So why are they there? go mod why github.com/gogo/protobuf says: # github.com/gogo/protobuf (main module does not need package github.com/gogo/protobuf). Eehm Ok. So why are they listed there? After some googling I run into this reddit thread which refers me to this issues where it is said: "If you have dependencies only needed for tests, then they will show up in your go.mod, and go get will download their go.mods, but it will not download their code" Even though they are not in my go.mod I think believe this changed 1.12(?) as I used to have his behaviour. At this point I'm just thinking that these dependencies are listed in my go.sum for testing purposes. It is cool that I can test my code and all dependencies but it is impractical for me because when I do this go test all it fails to compile on some deep package github.com/jackc/pgx and starts testing cockroachdb itself (which is huge).
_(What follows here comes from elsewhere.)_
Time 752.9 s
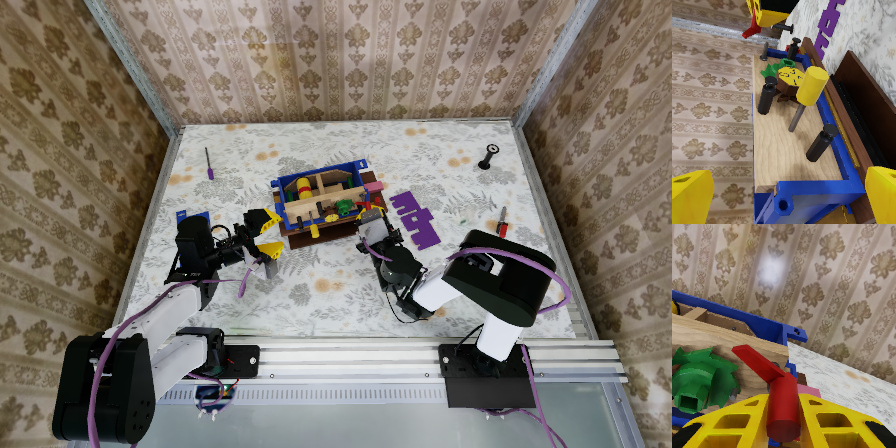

At this point I start googling and find all kinds of commands in issues such as go mod why all go mod why -vendor, go list or event go list -test -deps -f '{{with .Module}}{{.Path}} {{.Version}}{{end}}'| sort -u to figure how how these dependencies end up in my project. None of them seem to give a conclusive answer so I take a step back:

Want I want to know is which code ends up in the binary I ship. So I can also just look at the build and see which packages are included for that, so I run: go build -o /tmp/my-project -v. I was pretty sure that the -v command would show which packages are being build (help says: "print the names of packages as they are compiled." ) but instead I got empty output... Hmm maybe its using some cache? Sure enough, when I add the -a flag I finally get mostly the information i'm looking for.

Solution If you're looking for the list of packages that:

Simply build your binary using go build -v -a and see which packages are listed there. It also lists standard library packages so it still convoluted with information that you might not be interested in but at least it gives answer to the question.
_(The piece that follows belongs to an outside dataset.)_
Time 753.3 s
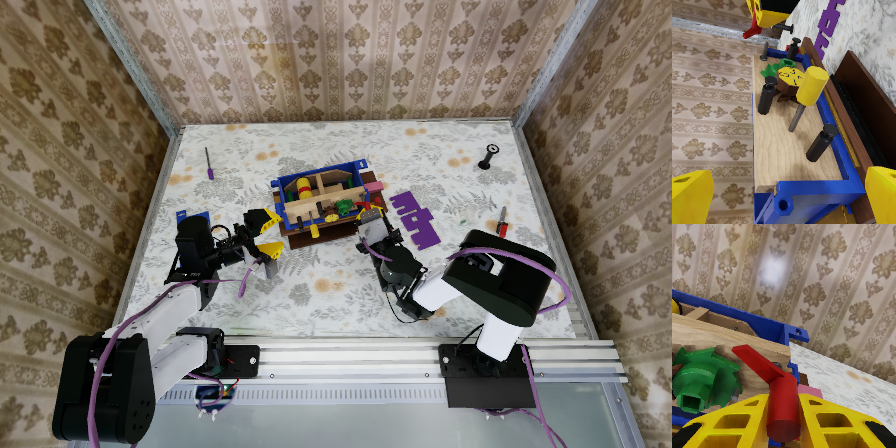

Ideas It is not that i'm new to programming with Go, and have spent considerate amount teaching the language to (new) engineer. I'm a big fan of the design rational (having read all the blog posts, they are awesome!) but experiences like the one above leave a lot to be desired. I have the following ideas that could solve the (problematic) user story above.

Hopefully this information is usefully and I know that there are probably complex underlying issues that I don't understand as i'm not very knowledgable about how it all works. But go modules is also a part of the tooling new comers will interact with from the get go (phun intentded), so it makes sense to put some effort in the usability aspects.

Cheers,

Ad

bcmills commented 5 years ago

Want I want to know is which code ends up in the binary I ship.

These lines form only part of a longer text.